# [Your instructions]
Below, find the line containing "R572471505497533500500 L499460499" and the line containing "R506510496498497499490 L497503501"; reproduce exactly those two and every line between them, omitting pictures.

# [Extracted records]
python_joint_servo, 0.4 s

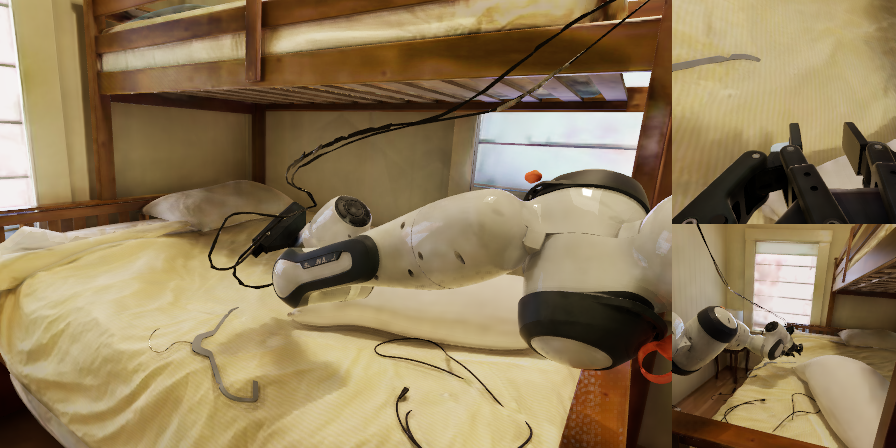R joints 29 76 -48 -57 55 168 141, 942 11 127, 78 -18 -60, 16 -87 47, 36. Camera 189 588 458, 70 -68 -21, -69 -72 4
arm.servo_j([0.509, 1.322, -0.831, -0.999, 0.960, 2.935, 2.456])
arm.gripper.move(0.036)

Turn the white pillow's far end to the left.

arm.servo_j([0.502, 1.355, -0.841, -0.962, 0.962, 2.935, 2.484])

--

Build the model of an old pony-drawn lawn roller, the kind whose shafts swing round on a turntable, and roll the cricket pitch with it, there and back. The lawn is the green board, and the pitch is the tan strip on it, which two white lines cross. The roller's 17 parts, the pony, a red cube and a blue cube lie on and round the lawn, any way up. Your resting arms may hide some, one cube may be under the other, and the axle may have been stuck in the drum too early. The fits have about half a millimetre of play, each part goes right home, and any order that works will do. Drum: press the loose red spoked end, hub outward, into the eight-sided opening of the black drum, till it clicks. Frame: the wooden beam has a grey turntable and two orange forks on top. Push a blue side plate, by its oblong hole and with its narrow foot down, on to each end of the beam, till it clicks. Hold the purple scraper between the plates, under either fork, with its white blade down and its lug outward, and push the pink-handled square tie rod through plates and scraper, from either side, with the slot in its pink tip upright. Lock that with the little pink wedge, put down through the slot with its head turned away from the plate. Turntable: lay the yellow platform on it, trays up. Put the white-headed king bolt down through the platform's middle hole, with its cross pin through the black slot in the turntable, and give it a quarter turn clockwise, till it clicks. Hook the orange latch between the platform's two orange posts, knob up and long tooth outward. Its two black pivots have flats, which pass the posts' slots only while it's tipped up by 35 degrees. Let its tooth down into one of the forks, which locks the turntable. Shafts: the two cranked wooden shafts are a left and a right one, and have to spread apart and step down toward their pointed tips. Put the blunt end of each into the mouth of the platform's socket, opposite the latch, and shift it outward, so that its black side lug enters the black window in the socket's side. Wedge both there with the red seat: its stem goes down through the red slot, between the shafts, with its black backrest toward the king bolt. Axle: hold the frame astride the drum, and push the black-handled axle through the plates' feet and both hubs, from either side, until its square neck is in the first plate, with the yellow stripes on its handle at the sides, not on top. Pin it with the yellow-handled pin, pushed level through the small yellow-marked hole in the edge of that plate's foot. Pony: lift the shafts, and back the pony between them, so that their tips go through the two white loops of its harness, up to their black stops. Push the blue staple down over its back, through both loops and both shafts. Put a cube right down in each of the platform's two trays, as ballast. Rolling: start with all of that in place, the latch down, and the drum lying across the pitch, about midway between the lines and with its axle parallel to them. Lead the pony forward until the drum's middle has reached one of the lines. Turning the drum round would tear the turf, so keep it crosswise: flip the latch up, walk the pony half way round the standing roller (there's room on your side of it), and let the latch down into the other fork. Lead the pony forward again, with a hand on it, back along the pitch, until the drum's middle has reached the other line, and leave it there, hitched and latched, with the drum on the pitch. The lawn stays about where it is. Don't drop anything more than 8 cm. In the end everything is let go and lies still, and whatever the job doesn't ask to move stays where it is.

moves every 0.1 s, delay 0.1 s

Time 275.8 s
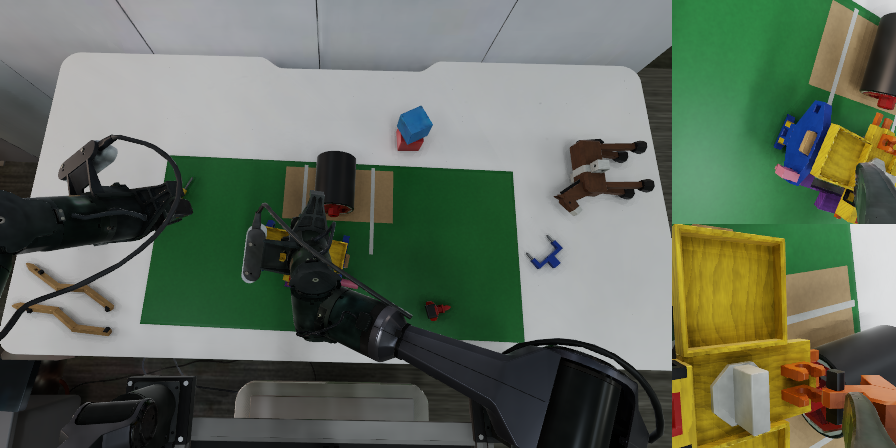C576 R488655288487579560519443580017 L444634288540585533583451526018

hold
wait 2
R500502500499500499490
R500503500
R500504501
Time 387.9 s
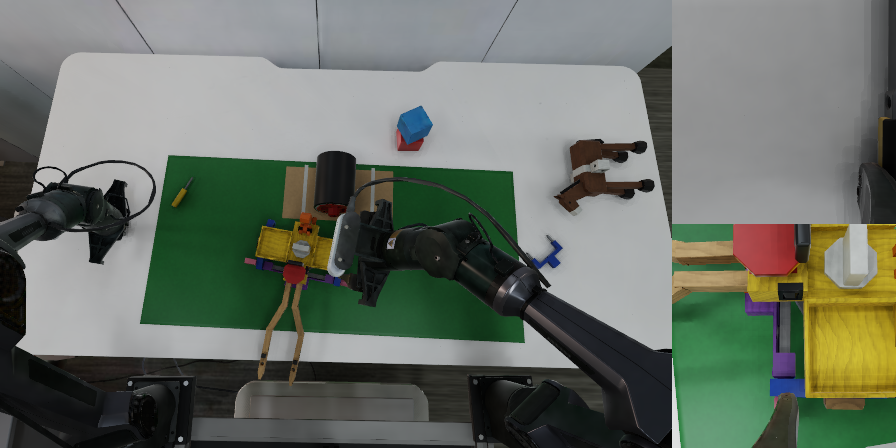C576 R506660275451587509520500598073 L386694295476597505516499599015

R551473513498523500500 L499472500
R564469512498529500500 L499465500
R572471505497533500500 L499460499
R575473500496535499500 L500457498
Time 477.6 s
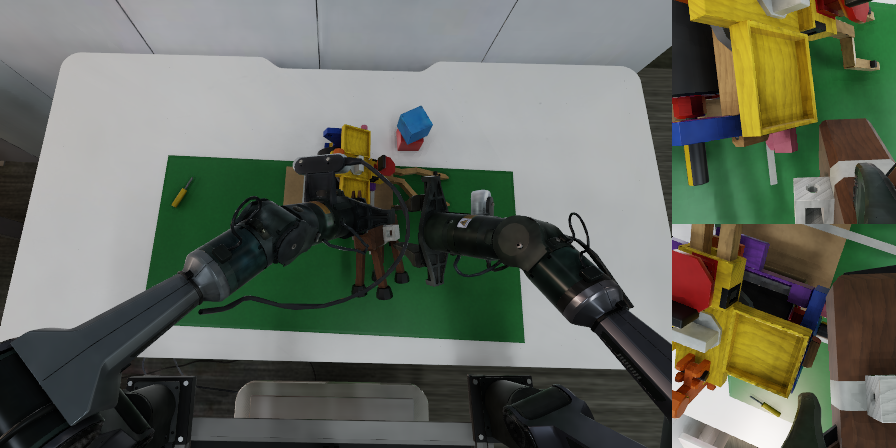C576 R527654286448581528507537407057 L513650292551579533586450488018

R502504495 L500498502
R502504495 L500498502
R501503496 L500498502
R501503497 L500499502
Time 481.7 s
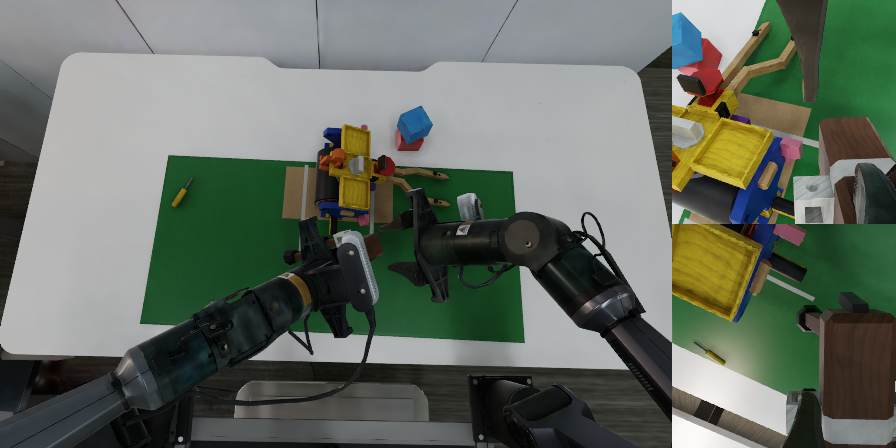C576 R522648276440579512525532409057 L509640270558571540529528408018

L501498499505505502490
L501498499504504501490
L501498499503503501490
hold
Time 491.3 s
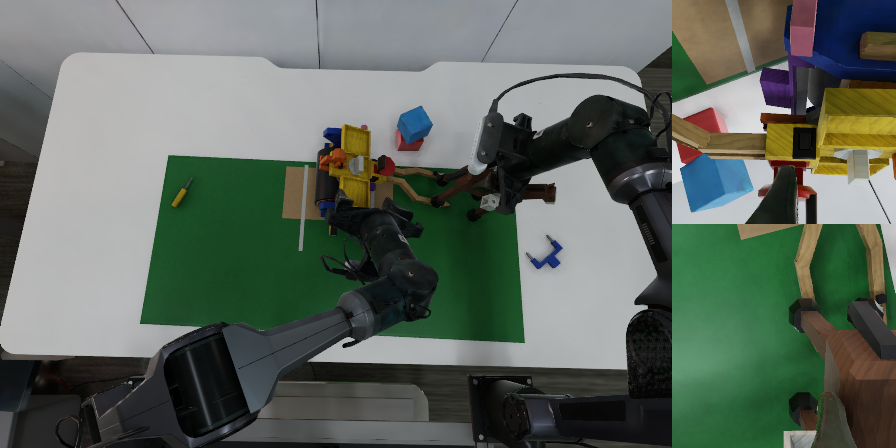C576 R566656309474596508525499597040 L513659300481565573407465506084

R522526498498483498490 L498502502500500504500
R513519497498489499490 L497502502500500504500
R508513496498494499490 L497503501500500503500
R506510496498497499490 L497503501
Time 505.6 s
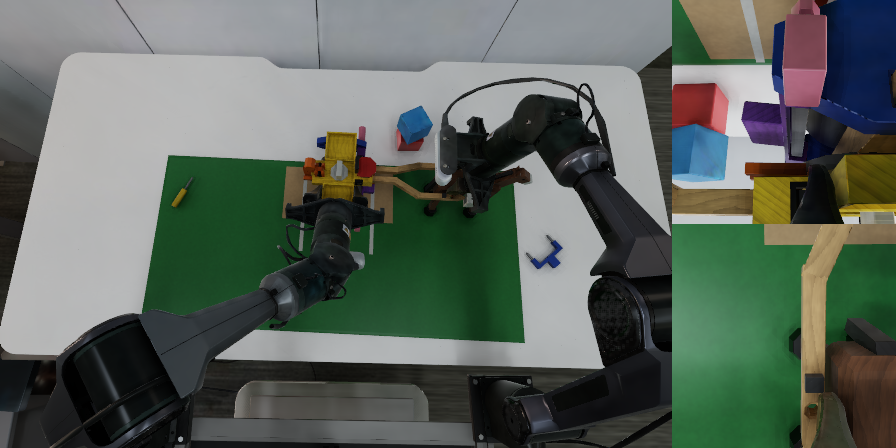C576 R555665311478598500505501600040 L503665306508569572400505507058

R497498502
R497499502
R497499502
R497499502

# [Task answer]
R572471505497533500500 L499460499
R575473500496535499500 L500457498
Time 477.6 s
C576 R527654286448581528507537407057 L513650292551579533586450488018

R502504495 L500498502
R502504495 L500498502
R501503496 L500498502
R501503497 L500499502
Time 481.7 s
C576 R522648276440579512525532409057 L509640270558571540529528408018

L501498499505505502490
L501498499504504501490
L501498499503503501490
hold
Time 491.3 s
C576 R566656309474596508525499597040 L513659300481565573407465506084

R522526498498483498490 L498502502500500504500
R513519497498489499490 L497502502500500504500
R508513496498494499490 L497503501500500503500
R506510496498497499490 L497503501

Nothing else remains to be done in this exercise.